See if at-home shots are right for youSCIT vs Steroid Injections: What Goes in the Syringe
The most useful educational tool on this topic is a side-by-side comparison of what subcutaneous allergen immunotherapy contains versus what corticosteroid injections contain. The pharmacological differences are absolute — these are entirely different classes of medication. SCIT extracts are regulated biological preparations containing standardized amounts of allergen proteins (measured in allergy units or BAU/mL) in a saline buffered solution. The proteins are the same ones found in pollen, dust mites, and pet dander — just in highly dilute form. They interact with IgE antibodies and antigen-presenting cells of the immune system but have no hormonal, metabolic, or nutritional properties. Corticosteroids like triamcinolone acetonide (Kenalog) are synthetic glucocorticoid hormones with broad systemic effects. They bind glucocorticoid and mineralocorticoid receptors throughout the body, affecting appetite centers in the hypothalamus, insulin sensitivity in muscle and liver, sodium reabsorption in the kidney, and fat distribution patterns. These are the agents responsible for weight gain — not allergy shots.

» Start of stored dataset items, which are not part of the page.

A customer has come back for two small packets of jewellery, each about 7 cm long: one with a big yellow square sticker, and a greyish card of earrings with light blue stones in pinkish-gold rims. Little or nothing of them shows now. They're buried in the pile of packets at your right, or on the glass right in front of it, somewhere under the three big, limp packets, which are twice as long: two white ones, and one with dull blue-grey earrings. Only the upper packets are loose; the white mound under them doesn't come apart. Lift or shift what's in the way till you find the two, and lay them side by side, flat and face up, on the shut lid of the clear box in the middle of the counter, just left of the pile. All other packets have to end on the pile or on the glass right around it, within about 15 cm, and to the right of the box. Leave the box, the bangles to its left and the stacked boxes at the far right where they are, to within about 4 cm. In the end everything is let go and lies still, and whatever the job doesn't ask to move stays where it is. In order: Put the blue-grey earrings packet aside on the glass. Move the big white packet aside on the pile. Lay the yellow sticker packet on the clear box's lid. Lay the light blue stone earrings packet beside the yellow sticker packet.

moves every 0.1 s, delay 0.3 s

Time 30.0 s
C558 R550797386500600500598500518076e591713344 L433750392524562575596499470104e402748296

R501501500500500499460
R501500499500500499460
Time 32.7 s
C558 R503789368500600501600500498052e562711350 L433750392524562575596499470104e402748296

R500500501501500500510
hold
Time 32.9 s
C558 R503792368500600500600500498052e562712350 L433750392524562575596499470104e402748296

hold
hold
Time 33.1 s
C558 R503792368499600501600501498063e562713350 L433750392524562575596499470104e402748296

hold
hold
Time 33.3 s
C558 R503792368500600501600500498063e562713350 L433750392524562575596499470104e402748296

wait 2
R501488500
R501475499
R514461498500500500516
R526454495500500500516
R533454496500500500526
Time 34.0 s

Frequently asked questions
Do allergy shots cause weight gain?
No — there is zero published evidence linking subcutaneous allergen immunotherapy to weight gain. SCIT extracts contain allergen proteins in saline solution with no steroids, no hormones, no metabolically active compounds, and no significant caloric content. The immune modulation pathway of SCIT (shifting Th2 to Treg responses) has no established connection to appetite regulation, insulin sensitivity, fat storage, or fluid balance. Weight monitoring is not part of standard SCIT clinical protocols precisely because no effect is expected. If weight gain occurred after starting allergy shots, the explanation lies elsewhere — most commonly in corticosteroid injections, antihistamine use, or seasonal lifestyle factors.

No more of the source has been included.